Apesar da coleção de crises que acumula, presidente já foi cortejado por pelo menos cinco partidos. Agora, PP e PL travam queda de braço

Escrito por Igor Cavalcante , igor.cavalcante@svm.com.br
Presidente pode tentar reeleição em 2022
Legenda: Presidente pode tentar reeleição em 2022
Foto: Carolina Antunes/PR

Popularidade em baixa, denúncias de corrupção contra familiares e dezenas de processos de impeachment praticamente inviabilizariam qualquer político numa disputa eleitoral. Essa é a conjuntura atual em torno do presidente Jair Bolsonaro (sem partido). Ainda assim, mesmo com uma coleção de problemas, o político ainda se mostra forte para a eleição do próximo ano, apontam especialistas. Prova disso é a queda de braço entre partidos do Centrão que tentam atraí-lo para seus quadros. 
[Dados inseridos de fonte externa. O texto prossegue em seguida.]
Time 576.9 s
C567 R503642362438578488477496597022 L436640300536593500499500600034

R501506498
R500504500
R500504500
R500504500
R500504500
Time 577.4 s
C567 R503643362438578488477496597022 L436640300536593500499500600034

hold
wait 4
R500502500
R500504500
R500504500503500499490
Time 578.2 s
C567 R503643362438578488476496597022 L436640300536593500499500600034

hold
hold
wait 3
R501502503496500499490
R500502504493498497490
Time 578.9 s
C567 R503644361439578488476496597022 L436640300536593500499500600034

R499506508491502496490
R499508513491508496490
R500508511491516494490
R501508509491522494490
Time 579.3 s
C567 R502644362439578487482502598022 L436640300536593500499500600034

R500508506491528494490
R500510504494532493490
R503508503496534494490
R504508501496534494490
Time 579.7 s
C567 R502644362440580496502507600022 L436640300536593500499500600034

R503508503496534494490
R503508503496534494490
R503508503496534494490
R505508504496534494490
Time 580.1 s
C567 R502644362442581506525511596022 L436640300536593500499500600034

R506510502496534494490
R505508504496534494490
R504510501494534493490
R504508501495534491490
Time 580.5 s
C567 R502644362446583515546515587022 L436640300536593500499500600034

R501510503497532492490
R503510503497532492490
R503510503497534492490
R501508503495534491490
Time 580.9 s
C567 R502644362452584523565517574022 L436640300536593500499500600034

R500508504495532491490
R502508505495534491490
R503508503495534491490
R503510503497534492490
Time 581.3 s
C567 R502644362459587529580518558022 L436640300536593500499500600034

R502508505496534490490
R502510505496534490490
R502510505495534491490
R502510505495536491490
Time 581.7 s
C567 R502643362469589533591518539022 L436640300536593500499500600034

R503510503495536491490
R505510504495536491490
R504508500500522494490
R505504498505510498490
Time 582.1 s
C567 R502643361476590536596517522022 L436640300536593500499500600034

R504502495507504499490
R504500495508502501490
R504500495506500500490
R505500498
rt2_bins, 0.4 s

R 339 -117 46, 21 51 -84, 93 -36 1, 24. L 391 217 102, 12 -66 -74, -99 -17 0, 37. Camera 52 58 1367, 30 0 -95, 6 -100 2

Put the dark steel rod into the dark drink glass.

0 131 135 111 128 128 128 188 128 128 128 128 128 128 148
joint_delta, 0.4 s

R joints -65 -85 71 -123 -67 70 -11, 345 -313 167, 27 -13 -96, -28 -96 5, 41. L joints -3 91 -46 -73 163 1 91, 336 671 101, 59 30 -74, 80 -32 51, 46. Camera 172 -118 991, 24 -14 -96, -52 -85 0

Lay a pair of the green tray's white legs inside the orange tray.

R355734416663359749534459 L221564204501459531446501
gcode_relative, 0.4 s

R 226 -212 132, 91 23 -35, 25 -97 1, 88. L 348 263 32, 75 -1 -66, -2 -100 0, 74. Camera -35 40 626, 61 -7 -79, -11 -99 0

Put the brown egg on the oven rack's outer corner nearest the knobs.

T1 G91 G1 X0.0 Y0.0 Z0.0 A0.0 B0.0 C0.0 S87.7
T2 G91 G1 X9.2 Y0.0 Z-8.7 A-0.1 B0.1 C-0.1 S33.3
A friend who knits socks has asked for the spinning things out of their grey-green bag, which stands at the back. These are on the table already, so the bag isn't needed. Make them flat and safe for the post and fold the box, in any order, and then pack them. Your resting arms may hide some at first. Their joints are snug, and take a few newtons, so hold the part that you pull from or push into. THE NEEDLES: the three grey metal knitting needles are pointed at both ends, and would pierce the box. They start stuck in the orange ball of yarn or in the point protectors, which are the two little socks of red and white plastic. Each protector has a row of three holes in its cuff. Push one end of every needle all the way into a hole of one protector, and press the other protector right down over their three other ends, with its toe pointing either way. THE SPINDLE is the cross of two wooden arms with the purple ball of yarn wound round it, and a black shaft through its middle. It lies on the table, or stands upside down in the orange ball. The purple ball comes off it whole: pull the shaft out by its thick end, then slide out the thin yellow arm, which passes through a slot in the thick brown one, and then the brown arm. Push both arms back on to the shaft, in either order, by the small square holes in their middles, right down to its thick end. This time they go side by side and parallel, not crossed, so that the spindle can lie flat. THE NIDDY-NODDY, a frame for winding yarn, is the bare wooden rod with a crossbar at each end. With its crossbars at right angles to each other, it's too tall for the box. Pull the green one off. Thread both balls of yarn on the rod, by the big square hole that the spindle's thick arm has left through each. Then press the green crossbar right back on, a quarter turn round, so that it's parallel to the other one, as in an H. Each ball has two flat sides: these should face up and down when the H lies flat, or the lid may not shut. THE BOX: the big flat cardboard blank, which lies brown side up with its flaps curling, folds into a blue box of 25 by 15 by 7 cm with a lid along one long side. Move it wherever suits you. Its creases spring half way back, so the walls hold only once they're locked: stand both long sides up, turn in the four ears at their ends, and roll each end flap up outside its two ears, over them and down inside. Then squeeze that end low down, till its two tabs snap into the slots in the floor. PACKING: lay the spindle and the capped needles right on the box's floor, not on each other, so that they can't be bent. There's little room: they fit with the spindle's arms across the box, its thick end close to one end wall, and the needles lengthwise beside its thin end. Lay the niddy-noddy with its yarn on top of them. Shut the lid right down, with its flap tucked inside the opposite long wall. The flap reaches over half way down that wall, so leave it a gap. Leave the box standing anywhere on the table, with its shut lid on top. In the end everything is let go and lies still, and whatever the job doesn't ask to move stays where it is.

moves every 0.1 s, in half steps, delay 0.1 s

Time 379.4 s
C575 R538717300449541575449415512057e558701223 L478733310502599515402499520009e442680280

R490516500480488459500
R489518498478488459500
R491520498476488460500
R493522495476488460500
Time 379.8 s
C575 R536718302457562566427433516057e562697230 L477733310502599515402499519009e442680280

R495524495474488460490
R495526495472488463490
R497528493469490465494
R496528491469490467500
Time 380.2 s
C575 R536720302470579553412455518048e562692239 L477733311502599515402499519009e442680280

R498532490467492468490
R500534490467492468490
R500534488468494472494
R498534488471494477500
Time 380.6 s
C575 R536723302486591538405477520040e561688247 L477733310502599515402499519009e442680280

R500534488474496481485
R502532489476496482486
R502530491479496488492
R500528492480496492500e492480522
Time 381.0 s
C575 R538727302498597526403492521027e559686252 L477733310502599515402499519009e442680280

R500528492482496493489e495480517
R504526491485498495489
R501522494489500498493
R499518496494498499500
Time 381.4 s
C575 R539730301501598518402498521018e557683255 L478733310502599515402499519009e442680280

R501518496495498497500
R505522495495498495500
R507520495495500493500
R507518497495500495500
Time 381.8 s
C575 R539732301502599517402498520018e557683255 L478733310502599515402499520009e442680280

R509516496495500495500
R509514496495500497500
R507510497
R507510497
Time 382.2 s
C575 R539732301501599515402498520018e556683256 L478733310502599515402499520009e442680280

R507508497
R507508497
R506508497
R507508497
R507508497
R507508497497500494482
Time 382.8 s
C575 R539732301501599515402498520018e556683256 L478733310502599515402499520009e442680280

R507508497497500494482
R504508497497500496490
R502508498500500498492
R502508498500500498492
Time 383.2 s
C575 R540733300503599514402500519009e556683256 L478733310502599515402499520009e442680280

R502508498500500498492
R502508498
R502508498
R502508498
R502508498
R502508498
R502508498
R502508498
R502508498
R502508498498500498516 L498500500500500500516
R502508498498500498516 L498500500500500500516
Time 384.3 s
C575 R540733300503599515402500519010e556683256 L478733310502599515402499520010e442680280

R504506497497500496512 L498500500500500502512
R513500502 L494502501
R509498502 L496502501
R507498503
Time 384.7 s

O presidente já foi cortejado pelo PSL, sigla que o abrigou em 2018. As tratativas, no entanto, não avançaram e agora a legenda se funde ao DEM para lançar o União Brasil. Outra sigla que se aproximou do chefe do Executivo nacional foi o Patriota. Manobras de parte do diretório nacional da sigla para filiar o presidente  foram o estopim para um embate interno que acabou afastando o chefe do Executivo nacional da legenda – ainda que seu filho, o senador Flávio Bolsonaro, tenha se filiado.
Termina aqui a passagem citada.